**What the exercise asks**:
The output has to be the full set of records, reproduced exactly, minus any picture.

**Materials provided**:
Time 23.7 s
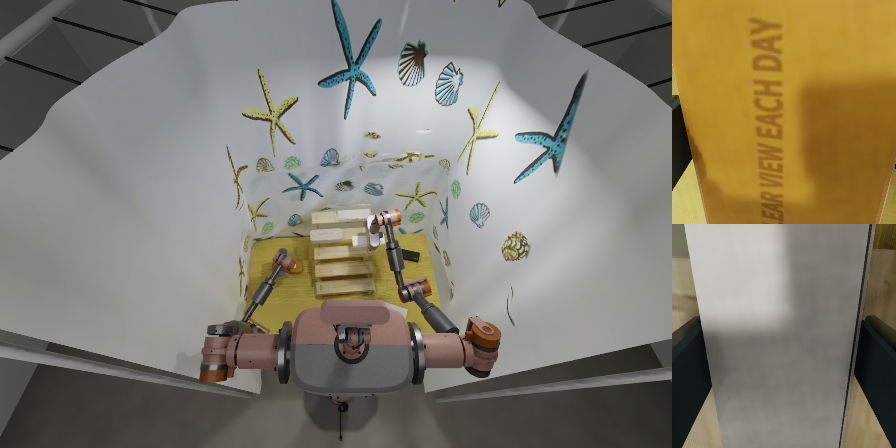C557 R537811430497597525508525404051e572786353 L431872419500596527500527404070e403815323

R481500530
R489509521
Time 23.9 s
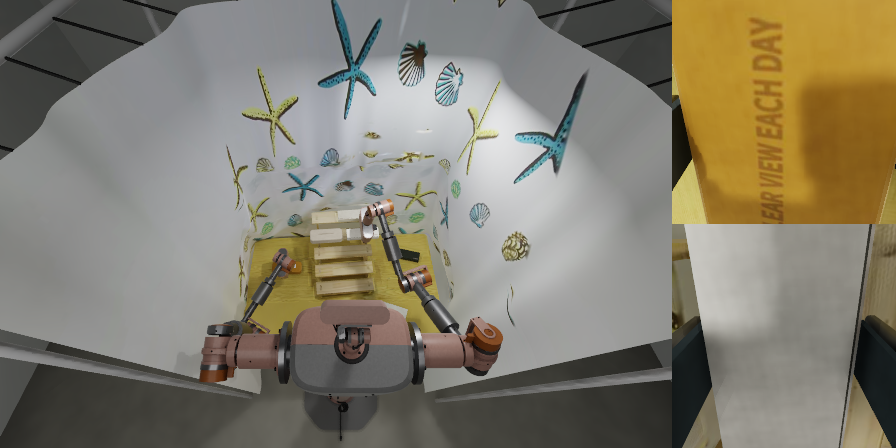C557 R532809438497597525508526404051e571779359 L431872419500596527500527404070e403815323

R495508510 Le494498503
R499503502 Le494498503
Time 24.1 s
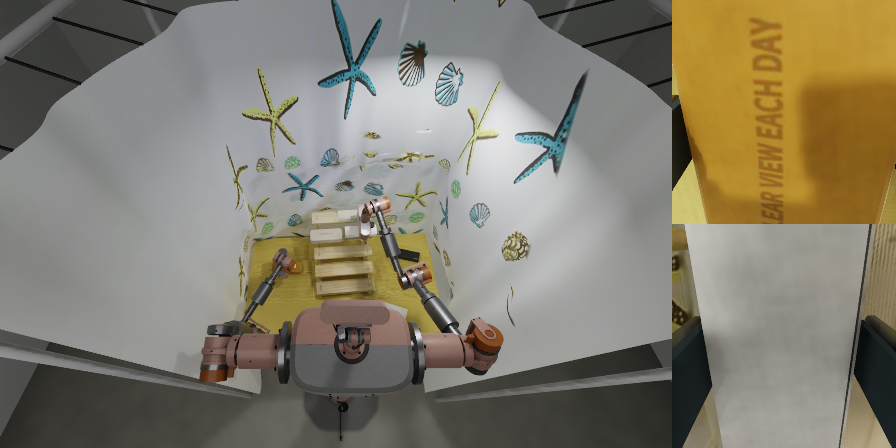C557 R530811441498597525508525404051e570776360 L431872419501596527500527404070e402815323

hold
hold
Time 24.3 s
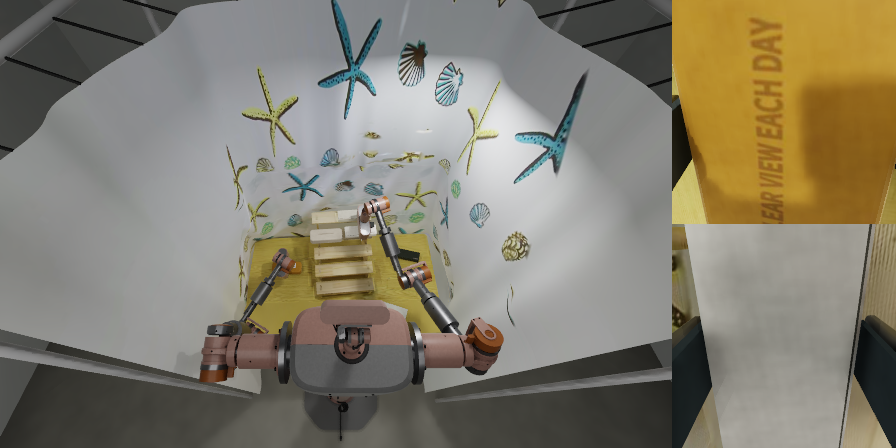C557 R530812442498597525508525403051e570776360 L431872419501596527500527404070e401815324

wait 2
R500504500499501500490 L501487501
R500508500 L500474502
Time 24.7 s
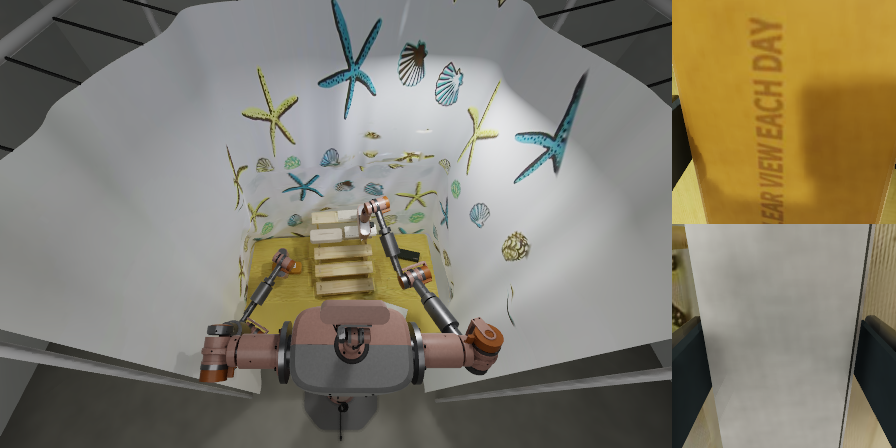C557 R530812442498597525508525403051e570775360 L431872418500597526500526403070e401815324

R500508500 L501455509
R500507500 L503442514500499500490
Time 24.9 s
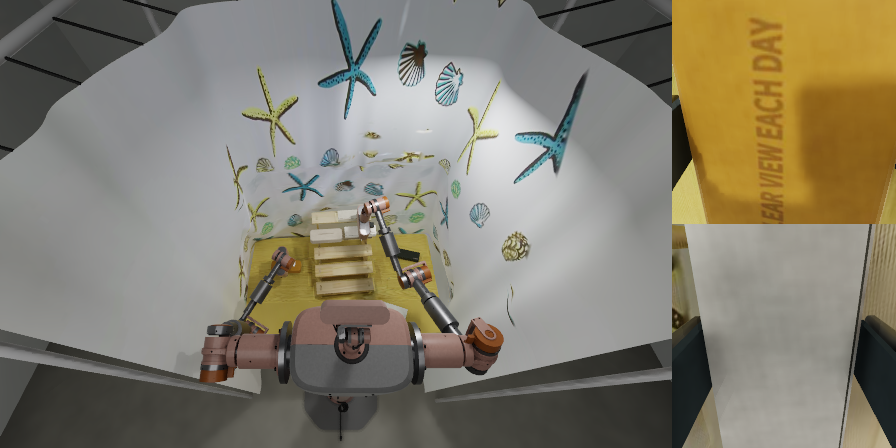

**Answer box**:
Time 23.7 s
C557 R537811430497597525508525404051e572786353 L431872419500596527500527404070e403815323

R481500530
R489509521
Time 23.9 s
C557 R532809438497597525508526404051e571779359 L431872419500596527500527404070e403815323

R495508510 Le494498503
R499503502 Le494498503
Time 24.1 s
C557 R530811441498597525508525404051e570776360 L431872419501596527500527404070e402815323

hold
hold
Time 24.3 s
C557 R530812442498597525508525403051e570776360 L431872419501596527500527404070e401815324

wait 2
R500504500499501500490 L501487501
R500508500 L500474502
Time 24.7 s
C557 R530812442498597525508525403051e570775360 L431872418500597526500526403070e401815324

R500508500 L501455509
R500507500 L503442514500499500490
Time 24.9 s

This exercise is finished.